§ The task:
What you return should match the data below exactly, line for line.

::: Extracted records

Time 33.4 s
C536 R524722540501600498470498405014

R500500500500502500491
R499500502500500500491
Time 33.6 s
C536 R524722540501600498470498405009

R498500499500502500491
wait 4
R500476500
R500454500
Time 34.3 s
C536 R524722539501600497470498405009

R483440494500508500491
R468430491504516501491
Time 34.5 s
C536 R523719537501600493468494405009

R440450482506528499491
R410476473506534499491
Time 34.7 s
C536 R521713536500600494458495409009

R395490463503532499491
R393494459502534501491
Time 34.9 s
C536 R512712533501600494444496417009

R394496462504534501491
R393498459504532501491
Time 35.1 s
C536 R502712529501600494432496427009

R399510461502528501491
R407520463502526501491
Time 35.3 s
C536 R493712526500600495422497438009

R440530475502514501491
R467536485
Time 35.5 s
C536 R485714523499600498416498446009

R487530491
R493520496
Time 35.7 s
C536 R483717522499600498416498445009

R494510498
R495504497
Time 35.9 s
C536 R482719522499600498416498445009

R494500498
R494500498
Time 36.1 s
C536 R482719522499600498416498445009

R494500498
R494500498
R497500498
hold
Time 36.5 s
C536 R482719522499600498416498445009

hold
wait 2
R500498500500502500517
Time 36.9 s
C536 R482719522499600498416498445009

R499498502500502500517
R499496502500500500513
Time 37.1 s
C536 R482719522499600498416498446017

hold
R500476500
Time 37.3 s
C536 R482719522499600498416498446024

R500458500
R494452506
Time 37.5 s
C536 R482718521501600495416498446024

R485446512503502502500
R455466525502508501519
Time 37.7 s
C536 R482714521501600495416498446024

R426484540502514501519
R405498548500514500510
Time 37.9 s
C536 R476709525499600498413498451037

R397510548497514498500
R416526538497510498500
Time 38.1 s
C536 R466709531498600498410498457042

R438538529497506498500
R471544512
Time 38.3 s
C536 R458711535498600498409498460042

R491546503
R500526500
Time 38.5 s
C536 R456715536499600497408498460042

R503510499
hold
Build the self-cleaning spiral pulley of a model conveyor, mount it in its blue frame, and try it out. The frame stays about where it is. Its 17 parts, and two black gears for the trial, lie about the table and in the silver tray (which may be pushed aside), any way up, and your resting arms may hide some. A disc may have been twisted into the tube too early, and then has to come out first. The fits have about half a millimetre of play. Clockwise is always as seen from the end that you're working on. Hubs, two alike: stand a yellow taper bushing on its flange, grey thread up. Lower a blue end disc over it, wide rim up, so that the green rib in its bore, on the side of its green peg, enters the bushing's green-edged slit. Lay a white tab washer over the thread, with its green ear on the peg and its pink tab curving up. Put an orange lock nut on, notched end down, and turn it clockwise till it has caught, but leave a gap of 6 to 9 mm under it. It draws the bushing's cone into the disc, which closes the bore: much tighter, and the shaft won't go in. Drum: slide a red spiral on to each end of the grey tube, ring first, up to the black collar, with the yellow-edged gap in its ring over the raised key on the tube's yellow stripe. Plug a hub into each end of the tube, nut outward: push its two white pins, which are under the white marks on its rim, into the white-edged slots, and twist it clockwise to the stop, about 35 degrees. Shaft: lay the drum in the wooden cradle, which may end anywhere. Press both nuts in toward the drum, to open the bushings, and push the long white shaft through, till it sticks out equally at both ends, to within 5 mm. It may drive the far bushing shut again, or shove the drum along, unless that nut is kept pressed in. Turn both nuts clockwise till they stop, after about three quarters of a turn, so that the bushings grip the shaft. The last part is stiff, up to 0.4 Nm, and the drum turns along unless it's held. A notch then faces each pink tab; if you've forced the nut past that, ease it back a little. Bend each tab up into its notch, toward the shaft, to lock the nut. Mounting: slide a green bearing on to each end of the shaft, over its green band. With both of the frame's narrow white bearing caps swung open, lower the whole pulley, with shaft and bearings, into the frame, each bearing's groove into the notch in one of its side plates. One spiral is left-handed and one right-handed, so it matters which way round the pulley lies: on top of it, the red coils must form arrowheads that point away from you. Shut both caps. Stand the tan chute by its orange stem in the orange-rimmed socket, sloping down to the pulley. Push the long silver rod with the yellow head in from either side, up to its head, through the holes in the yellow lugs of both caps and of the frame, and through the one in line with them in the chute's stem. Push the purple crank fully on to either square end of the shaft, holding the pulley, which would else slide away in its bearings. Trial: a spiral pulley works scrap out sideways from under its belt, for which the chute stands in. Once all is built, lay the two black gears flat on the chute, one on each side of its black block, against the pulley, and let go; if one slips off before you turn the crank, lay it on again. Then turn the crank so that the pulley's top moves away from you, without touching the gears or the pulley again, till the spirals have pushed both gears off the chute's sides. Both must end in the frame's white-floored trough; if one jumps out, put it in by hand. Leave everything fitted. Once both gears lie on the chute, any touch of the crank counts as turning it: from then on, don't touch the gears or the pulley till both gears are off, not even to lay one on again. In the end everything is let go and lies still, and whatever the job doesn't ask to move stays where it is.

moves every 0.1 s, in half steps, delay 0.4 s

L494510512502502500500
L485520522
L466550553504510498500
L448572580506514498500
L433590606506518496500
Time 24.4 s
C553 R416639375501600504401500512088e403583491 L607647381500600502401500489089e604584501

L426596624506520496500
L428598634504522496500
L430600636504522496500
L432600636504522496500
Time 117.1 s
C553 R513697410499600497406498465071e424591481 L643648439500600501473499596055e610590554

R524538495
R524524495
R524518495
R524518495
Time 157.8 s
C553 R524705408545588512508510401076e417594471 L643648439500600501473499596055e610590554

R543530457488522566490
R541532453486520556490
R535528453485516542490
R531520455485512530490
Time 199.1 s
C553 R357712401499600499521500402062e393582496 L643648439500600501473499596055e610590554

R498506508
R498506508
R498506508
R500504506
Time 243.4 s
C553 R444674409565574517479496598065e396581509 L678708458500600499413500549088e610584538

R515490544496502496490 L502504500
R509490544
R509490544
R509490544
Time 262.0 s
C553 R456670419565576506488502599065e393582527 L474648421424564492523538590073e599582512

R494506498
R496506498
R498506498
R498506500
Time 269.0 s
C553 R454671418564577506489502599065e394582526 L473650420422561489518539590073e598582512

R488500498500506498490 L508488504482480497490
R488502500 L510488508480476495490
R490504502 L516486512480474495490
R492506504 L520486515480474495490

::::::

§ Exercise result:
Time 33.4 s
C536 R524722540501600498470498405014

R500500500500502500491
R499500502500500500491
Time 33.6 s
C536 R524722540501600498470498405009

R498500499500502500491
wait 4
R500476500
R500454500
Time 34.3 s
C536 R524722539501600497470498405009

R483440494500508500491
R468430491504516501491
Time 34.5 s
C536 R523719537501600493468494405009

R440450482506528499491
R410476473506534499491
Time 34.7 s
C536 R521713536500600494458495409009

R395490463503532499491
R393494459502534501491
Time 34.9 s
C536 R512712533501600494444496417009

R394496462504534501491
R393498459504532501491
Time 35.1 s
C536 R502712529501600494432496427009

R399510461502528501491
R407520463502526501491
Time 35.3 s
C536 R493712526500600495422497438009

R440530475502514501491
R467536485
Time 35.5 s
C536 R485714523499600498416498446009

R487530491
R493520496
Time 35.7 s
C536 R483717522499600498416498445009

R494510498
R495504497
Time 35.9 s
C536 R482719522499600498416498445009

R494500498
R494500498
Time 36.1 s
C536 R482719522499600498416498445009

R494500498
R494500498
R497500498
hold
Time 36.5 s
C536 R482719522499600498416498445009

hold
wait 2
R500498500500502500517
Time 36.9 s
C536 R482719522499600498416498445009

R499498502500502500517
R499496502500500500513
Time 37.1 s
C536 R482719522499600498416498446017

hold
R500476500
Time 37.3 s
C536 R482719522499600498416498446024

R500458500
R494452506
Time 37.5 s
C536 R482718521501600495416498446024

R485446512503502502500
R455466525502508501519
Time 37.7 s
C536 R482714521501600495416498446024

R426484540502514501519
R405498548500514500510
Time 37.9 s
C536 R476709525499600498413498451037

R397510548497514498500
R416526538497510498500
Time 38.1 s
C536 R466709531498600498410498457042

R438538529497506498500
R471544512
Time 38.3 s
C536 R458711535498600498409498460042

R491546503
R500526500
Time 38.5 s
C536 R456715536499600497408498460042

R503510499
hold
Build the self-cleaning spiral pulley of a model conveyor, mount it in its blue frame, and try it out. The frame stays about where it is. Its 17 parts, and two black gears for the trial, lie about the table and in the silver tray (which may be pushed aside), any way up, and your resting arms may hide some. A disc may have been twisted into the tube too early, and then has to come out first. The fits have about half a millimetre of play. Clockwise is always as seen from the end that you're working on. Hubs, two alike: stand a yellow taper bushing on its flange, grey thread up. Lower a blue end disc over it, wide rim up, so that the green rib in its bore, on the side of its green peg, enters the bushing's green-edged slit. Lay a white tab washer over the thread, with its green ear on the peg and its pink tab curving up. Put an orange lock nut on, notched end down, and turn it clockwise till it has caught, but leave a gap of 6 to 9 mm under it. It draws the bushing's cone into the disc, which closes the bore: much tighter, and the shaft won't go in. Drum: slide a red spiral on to each end of the grey tube, ring first, up to the black collar, with the yellow-edged gap in its ring over the raised key on the tube's yellow stripe. Plug a hub into each end of the tube, nut outward: push its two white pins, which are under the white marks on its rim, into the white-edged slots, and twist it clockwise to the stop, about 35 degrees. Shaft: lay the drum in the wooden cradle, which may end anywhere. Press both nuts in toward the drum, to open the bushings, and push the long white shaft through, till it sticks out equally at both ends, to within 5 mm. It may drive the far bushing shut again, or shove the drum along, unless that nut is kept pressed in. Turn both nuts clockwise till they stop, after about three quarters of a turn, so that the bushings grip the shaft. The last part is stiff, up to 0.4 Nm, and the drum turns along unless it's held. A notch then faces each pink tab; if you've forced the nut past that, ease it back a little. Bend each tab up into its notch, toward the shaft, to lock the nut. Mounting: slide a green bearing on to each end of the shaft, over its green band. With both of the frame's narrow white bearing caps swung open, lower the whole pulley, with shaft and bearings, into the frame, each bearing's groove into the notch in one of its side plates. One spiral is left-handed and one right-handed, so it matters which way round the pulley lies: on top of it, the red coils must form arrowheads that point away from you. Shut both caps. Stand the tan chute by its orange stem in the orange-rimmed socket, sloping down to the pulley. Push the long silver rod with the yellow head in from either side, up to its head, through the holes in the yellow lugs of both caps and of the frame, and through the one in line with them in the chute's stem. Push the purple crank fully on to either square end of the shaft, holding the pulley, which would else slide away in its bearings. Trial: a spiral pulley works scrap out sideways from under its belt, for which the chute stands in. Once all is built, lay the two black gears flat on the chute, one on each side of its black block, against the pulley, and let go; if one slips off before you turn the crank, lay it on again. Then turn the crank so that the pulley's top moves away from you, without touching the gears or the pulley again, till the spirals have pushed both gears off the chute's sides. Both must end in the frame's white-floored trough; if one jumps out, put it in by hand. Leave everything fitted. Once both gears lie on the chute, any touch of the crank counts as turning it: from then on, don't touch the gears or the pulley till both gears are off, not even to lay one on again. In the end everything is let go and lies still, and whatever the job doesn't ask to move stays where it is.

moves every 0.1 s, in half steps, delay 0.4 s

L494510512502502500500
L485520522
L466550553504510498500
L448572580506514498500
L433590606506518496500
Time 24.4 s
C553 R416639375501600504401500512088e403583491 L607647381500600502401500489089e604584501

L426596624506520496500
L428598634504522496500
L430600636504522496500
L432600636504522496500
Time 117.1 s
C553 R513697410499600497406498465071e424591481 L643648439500600501473499596055e610590554

R524538495
R524524495
R524518495
R524518495
Time 157.8 s
C553 R524705408545588512508510401076e417594471 L643648439500600501473499596055e610590554

R543530457488522566490
R541532453486520556490
R535528453485516542490
R531520455485512530490
Time 199.1 s
C553 R357712401499600499521500402062e393582496 L643648439500600501473499596055e610590554

R498506508
R498506508
R498506508
R500504506
Time 243.4 s
C553 R444674409565574517479496598065e396581509 L678708458500600499413500549088e610584538

R515490544496502496490 L502504500
R509490544
R509490544
R509490544
Time 262.0 s
C553 R456670419565576506488502599065e393582527 L474648421424564492523538590073e599582512

R494506498
R496506498
R498506498
R498506500
Time 269.0 s
C553 R454671418564577506489502599065e394582526 L473650420422561489518539590073e598582512

R488500498500506498490 L508488504482480497490
R488502500 L510488508480476495490
R490504502 L516486512480474495490
R492506504 L520486515480474495490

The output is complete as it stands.